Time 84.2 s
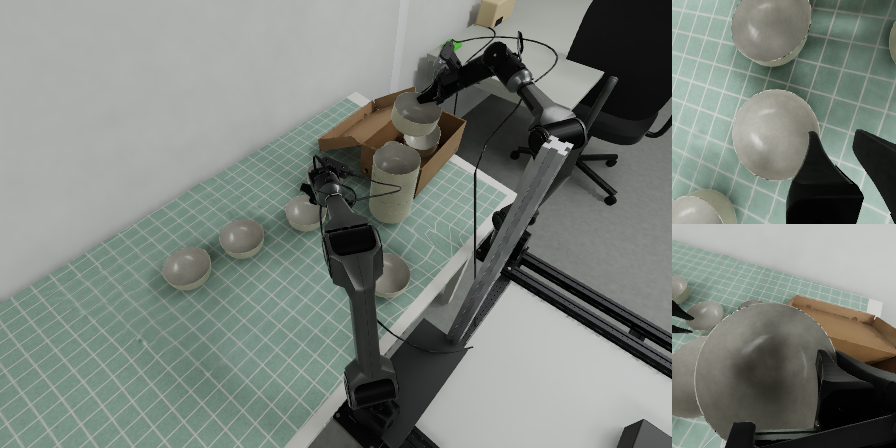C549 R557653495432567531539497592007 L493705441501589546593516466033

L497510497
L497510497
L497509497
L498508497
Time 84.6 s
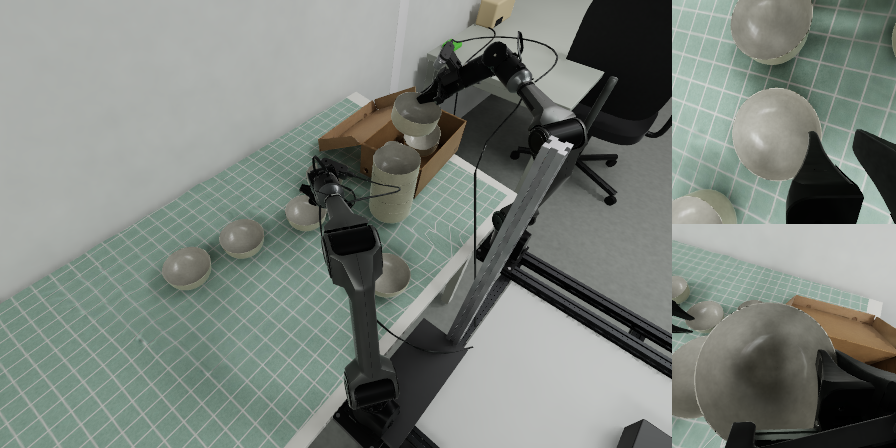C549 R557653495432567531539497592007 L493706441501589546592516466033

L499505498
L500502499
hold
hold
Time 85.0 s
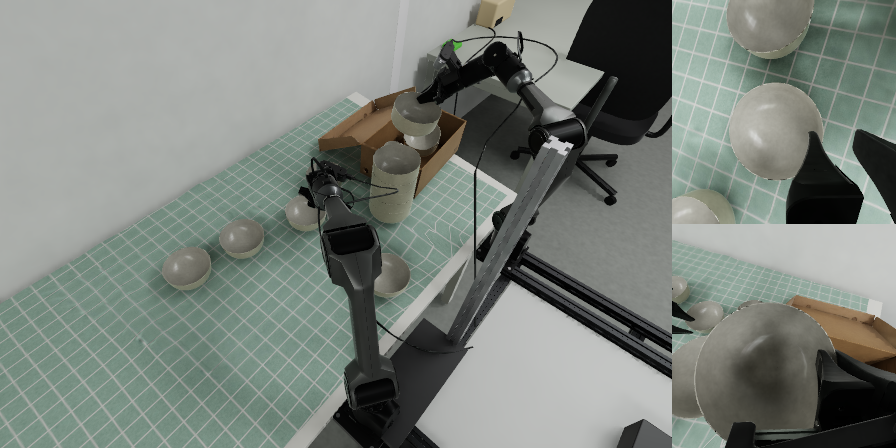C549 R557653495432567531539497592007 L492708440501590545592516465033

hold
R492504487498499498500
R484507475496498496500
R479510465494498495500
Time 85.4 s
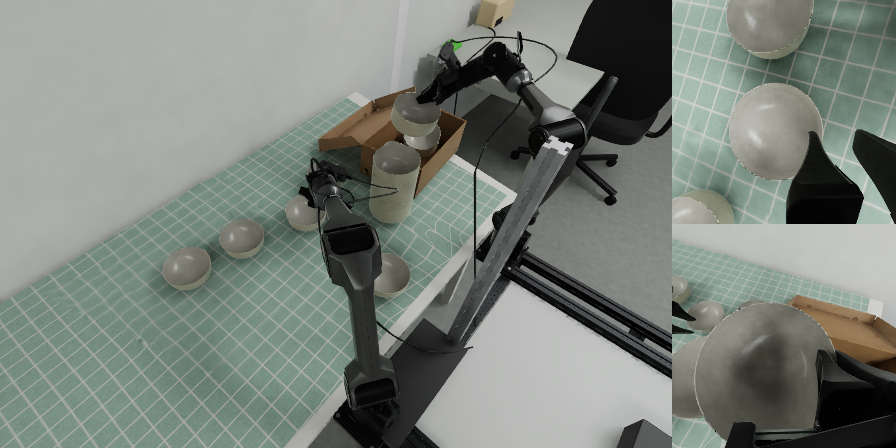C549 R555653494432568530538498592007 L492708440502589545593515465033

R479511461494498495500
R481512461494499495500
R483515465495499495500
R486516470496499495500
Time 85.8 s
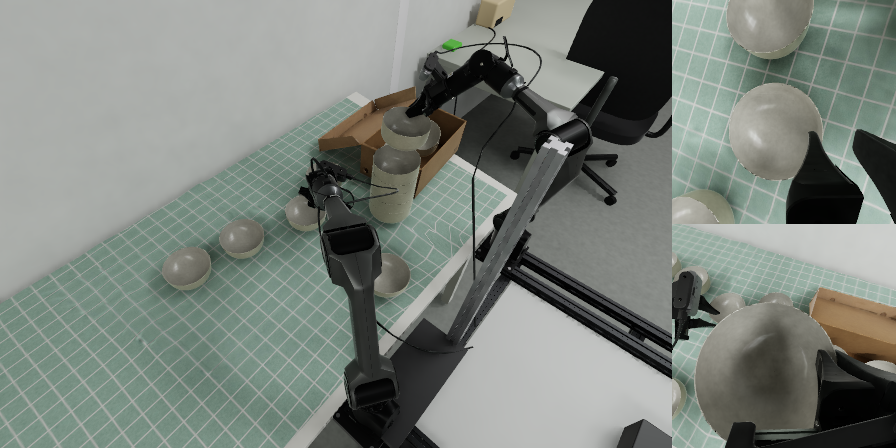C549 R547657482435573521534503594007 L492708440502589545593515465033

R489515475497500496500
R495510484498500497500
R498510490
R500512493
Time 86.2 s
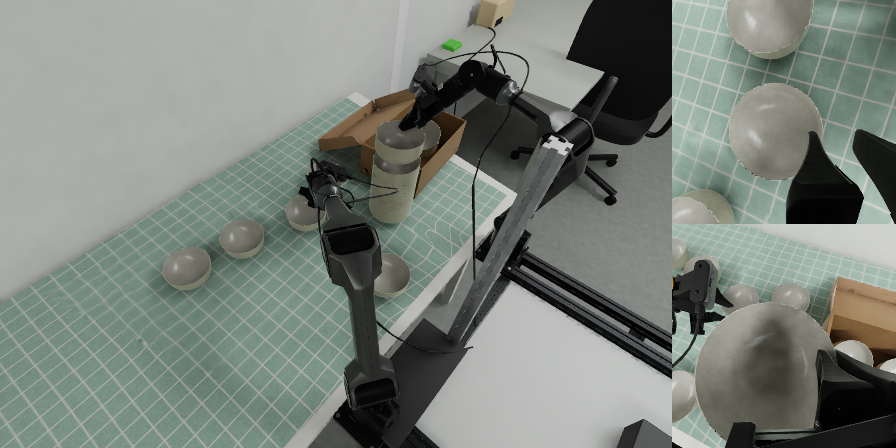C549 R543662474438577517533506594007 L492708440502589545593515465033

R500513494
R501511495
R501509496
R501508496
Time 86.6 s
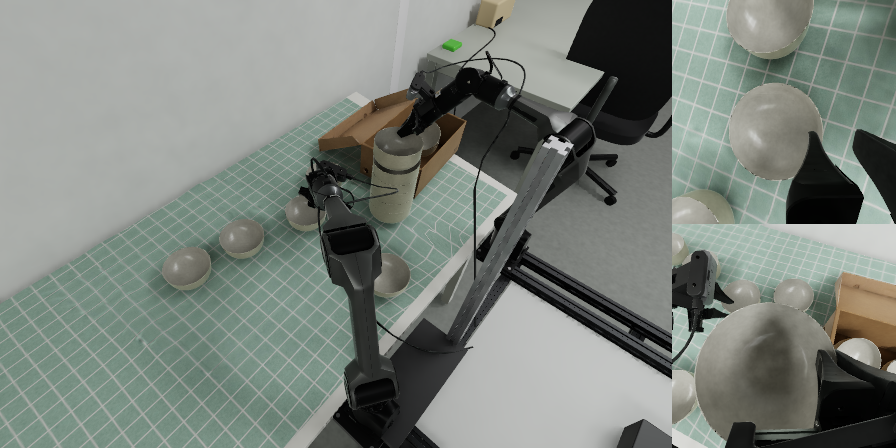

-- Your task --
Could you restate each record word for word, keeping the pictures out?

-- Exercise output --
Time 84.2 s
C549 R557653495432567531539497592007 L493705441501589546593516466033

L497510497
L497510497
L497509497
L498508497
Time 84.6 s
C549 R557653495432567531539497592007 L493706441501589546592516466033

L499505498
L500502499
hold
hold
Time 85.0 s
C549 R557653495432567531539497592007 L492708440501590545592516465033

hold
R492504487498499498500
R484507475496498496500
R479510465494498495500
Time 85.4 s
C549 R555653494432568530538498592007 L492708440502589545593515465033

R479511461494498495500
R481512461494499495500
R483515465495499495500
R486516470496499495500
Time 85.8 s
C549 R547657482435573521534503594007 L492708440502589545593515465033

R489515475497500496500
R495510484498500497500
R498510490
R500512493
Time 86.2 s
C549 R543662474438577517533506594007 L492708440502589545593515465033

R500513494
R501511495
R501509496
R501508496
Time 86.6 s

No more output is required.